Dehumanisasi di Gaza dua bulan ini membawa kemarahan dunia. Mayoritas negara menuntut segera dihentikan genosida, lakukan gencatan senjata, dan segera akhiri pendudukan Zionis Israel atas Palestina sebagai akar masalah. Pada 26 Oktober 2023 Majelis Umum PBB mengadopsi resolusi gencatan senjata segera, tahan lama, dan berkelanjutan. Resolusi ini disetujui oleh 120 anggota, 14 menentang, dan 45 anggota abstain.
Tetapi resolusi itu tidak dapat diimplementasikan. Baru pada 24 November tercapai kesepakatan jeda kemanusiaan 4 hari dan diperpanjang 2 hari dan 1 hari. Rakyat Palestina yang terbunuh saat itu sudah lebih dari 14.000 orang.
Klausul utamanya adalah hentikan serangan, pertukaran sandera, dan pendistribusian bantuan kemanusiaan secara terbatas. Itu adalah atas usaha Qatar dan Mesir yang mendesak AS untuk menyetujui. Sedangkan gencatan senjata yang segera, tahan lama, dan berkelanjutan sesuai resolusi PBB tidak tercapai.
Setelah 7 hari jeda kemanusiaan, genosida kembali dilanjutkan oleh Zionis Israel. Pengusiran secara massif juga terjadi. Warga Gaza di bagian utara dipaksa untuk pergi ke Gaza selatan.
Korban sipil di Gaza melonjak lebih dari 17.000 orang. Lebih dari 7.000 diantaranya adalah anak-anak. Karena itulah kemudian Guterres ‘memaksa’ Dewan Keamanan PBB untuk melakukan sidang darurat memutuskan resolusi yang lebih luas dan jangka panjang. Tetapi gagal karena diveto oleh AS.

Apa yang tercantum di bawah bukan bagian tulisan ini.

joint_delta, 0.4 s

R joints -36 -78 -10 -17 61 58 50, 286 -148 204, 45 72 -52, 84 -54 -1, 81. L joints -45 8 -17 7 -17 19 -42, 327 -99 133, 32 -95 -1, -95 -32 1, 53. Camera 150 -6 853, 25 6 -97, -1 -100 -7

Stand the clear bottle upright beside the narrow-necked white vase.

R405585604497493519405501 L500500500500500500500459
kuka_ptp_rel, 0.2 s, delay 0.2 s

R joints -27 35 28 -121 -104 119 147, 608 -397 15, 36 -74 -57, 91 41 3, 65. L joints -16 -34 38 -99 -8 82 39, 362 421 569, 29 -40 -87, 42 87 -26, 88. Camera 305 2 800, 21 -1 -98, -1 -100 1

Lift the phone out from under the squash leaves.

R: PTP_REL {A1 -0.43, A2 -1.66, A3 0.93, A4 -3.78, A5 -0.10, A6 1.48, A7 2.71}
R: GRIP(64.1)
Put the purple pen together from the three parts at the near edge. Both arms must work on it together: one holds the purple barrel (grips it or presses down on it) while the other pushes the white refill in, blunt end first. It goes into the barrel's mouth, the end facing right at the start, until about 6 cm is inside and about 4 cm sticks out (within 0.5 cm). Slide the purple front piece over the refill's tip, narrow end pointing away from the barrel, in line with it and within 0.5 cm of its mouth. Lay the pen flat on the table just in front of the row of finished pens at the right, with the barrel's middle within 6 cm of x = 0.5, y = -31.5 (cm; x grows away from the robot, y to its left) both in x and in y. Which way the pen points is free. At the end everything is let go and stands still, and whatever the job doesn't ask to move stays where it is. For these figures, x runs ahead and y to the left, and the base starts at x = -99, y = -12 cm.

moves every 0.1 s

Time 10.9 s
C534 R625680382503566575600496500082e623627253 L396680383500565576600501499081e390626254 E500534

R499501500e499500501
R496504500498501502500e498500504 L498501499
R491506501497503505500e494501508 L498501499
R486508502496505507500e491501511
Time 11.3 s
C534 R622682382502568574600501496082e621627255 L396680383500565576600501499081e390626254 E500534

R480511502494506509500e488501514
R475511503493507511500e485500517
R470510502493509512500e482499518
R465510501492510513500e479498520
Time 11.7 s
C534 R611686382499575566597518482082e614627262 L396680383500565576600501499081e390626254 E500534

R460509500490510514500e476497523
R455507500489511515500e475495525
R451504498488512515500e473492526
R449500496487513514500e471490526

Alasan veto itu diungkapkan oleh Robert Wood, wakil AS di Sidang DK PBB, bahwa resolusi gencatan senjata akan memungkinkan Hamas terus memerintah di Gaza, itu hanya akan menanam benih perang berikutnya. Alasan ini adalah absurd dan menutup mata pada apa yang terjadi di lapangan.
Zionis Israel memburu Hamas tetapi faktanya korban sipil yang diserang secara serampangan. Maka, merujuk pada teks Deklarasi Universal Hak Asasi Manusia, veto yang dilakukan AS menjadi ironi yang memalukan.